Основой новаторства чеховского сюжета является трансформация события как сюжетной единицы. Меняется соотношение события как факта действительности и события как явления художественного мира; до Чехова сюжетное событие отражало факт перемены в действительности, в обстоятельствах действия, — у Чехова оно выражает перемену во взгляде на мир, остающийся, чаще всего, неизменяемым, бессобытийным. У чеховского героя эта перемена происходит в результате сюжетного движения, у автора новый взгляд на мир является исходным пунктом создания сюжета.
Происшествий, нарушающих повседневный, обыденный ход вещей, в чеховском рассказе не происходит; но это отсутствие событий и является, по мысли Чехова, само по себе событием — отклонением от нормы, нарушением естественного закона жизни. Для того, чтобы передать свое понимание читателю, чтобы сделать ненормальность существующего ощутимой, Чехов строит сюжет на столкновении представлений о мире: соблюдая в изображении все внешние признаки бессобытийности, опровергает ее художественным осмыслением тех же признаков. Событие как факт искусства включает в себя соотнесенность со своим «двойником», «протособытием» — несобытием в мире жизненных фактов. То, что в жизни не считается событием — и изображение чего не считалось событием в дочеховском искусстве, — теперь обретает права события. Неважное становится важным, мелкое — крупным, простое — сложным. Происходит не приращение прежнего качества событийности, а возникновение нового.
С особенной ясностью это обнаруживается в рассказах, те мой которых является прозрение героя.
Сюжет такого рассказа — это история того, как герой поднимается до позиции автора.
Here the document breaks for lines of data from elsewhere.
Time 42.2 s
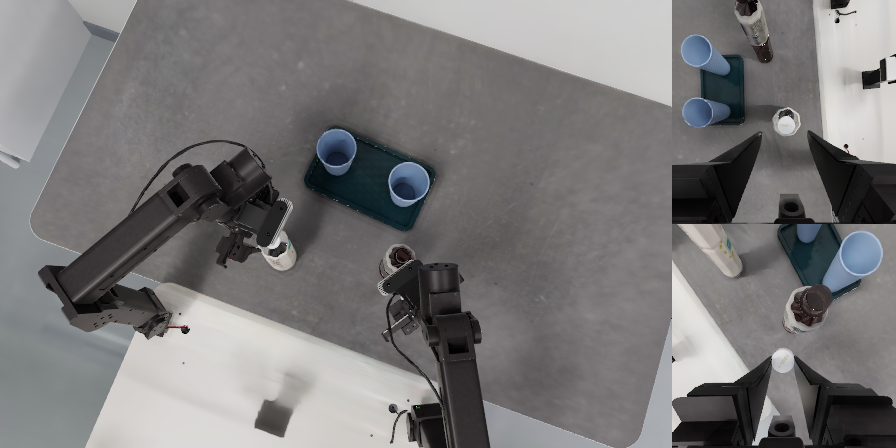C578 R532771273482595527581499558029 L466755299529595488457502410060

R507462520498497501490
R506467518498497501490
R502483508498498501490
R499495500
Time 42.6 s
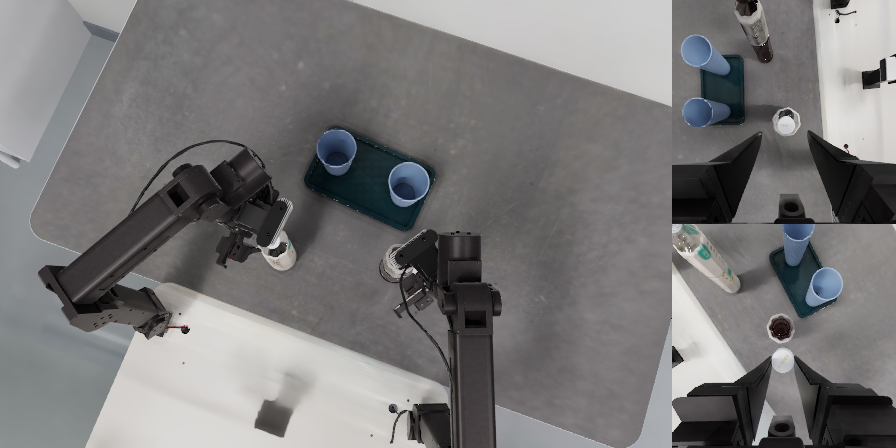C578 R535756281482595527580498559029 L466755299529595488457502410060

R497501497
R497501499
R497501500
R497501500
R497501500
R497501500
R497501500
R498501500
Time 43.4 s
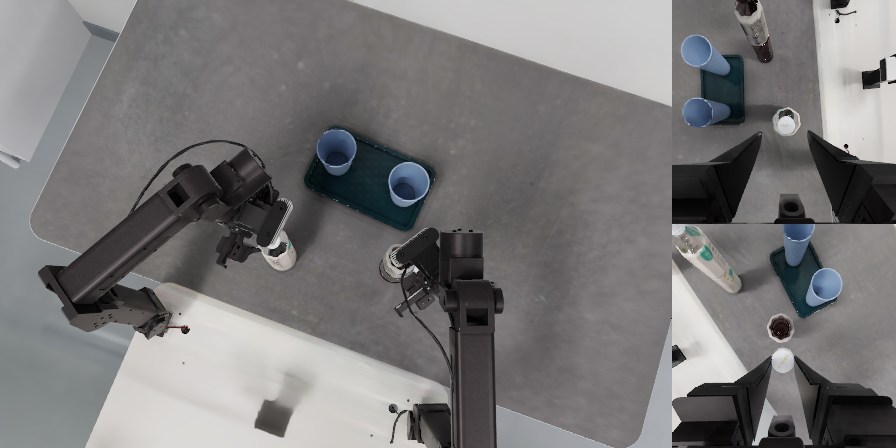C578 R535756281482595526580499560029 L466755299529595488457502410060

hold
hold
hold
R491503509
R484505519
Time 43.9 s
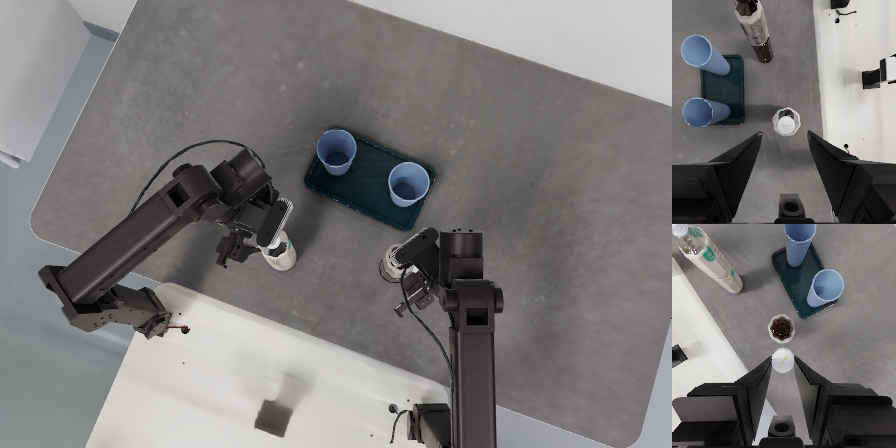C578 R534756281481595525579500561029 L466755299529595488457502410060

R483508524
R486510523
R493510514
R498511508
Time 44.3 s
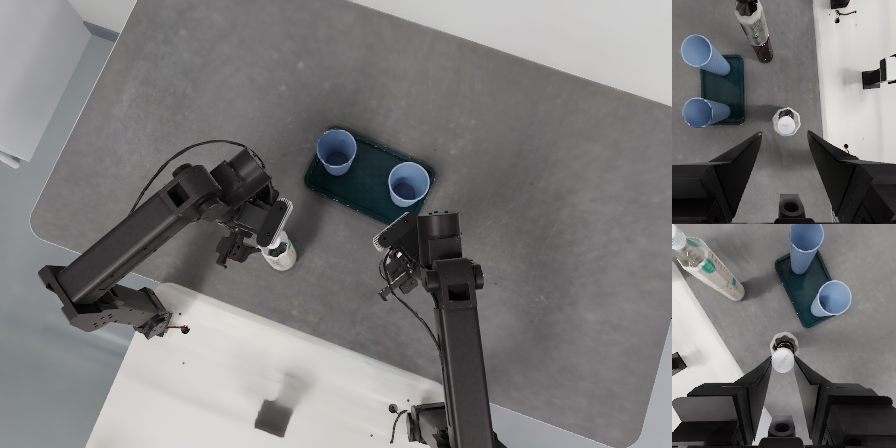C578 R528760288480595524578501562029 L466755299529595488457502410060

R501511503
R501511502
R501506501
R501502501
Герою становится ведомо то, что автор знал, видел изначально и чего не знают — и не узнают, не увидят, не поймут другие персонажи. В этом случае понятие событие предстает в двух планах.
Во-первых, событие как сдвиг в сознании героя, как сюжетообразующий фактор. Его идейно-эстетическую функцию выражает композиционная закономерность: кульминация, как средоточие этого события, сближена или почти совпадает с развязкой, знаменуя трагедийность происходящего.
Во-вторых, входящие в саму фактуру сюжета жизненные явления прозревшим героем воспринимаются как события.
Но для других персонажей рассказа ни то, что происходит вокруг, ни то, что произошло с героем, — событием не является. Это расхождение взглядов и создает острейший конфликт, доходящий до абсолютного взаимного непонимания, до ситуации «вавилонского столпотворения».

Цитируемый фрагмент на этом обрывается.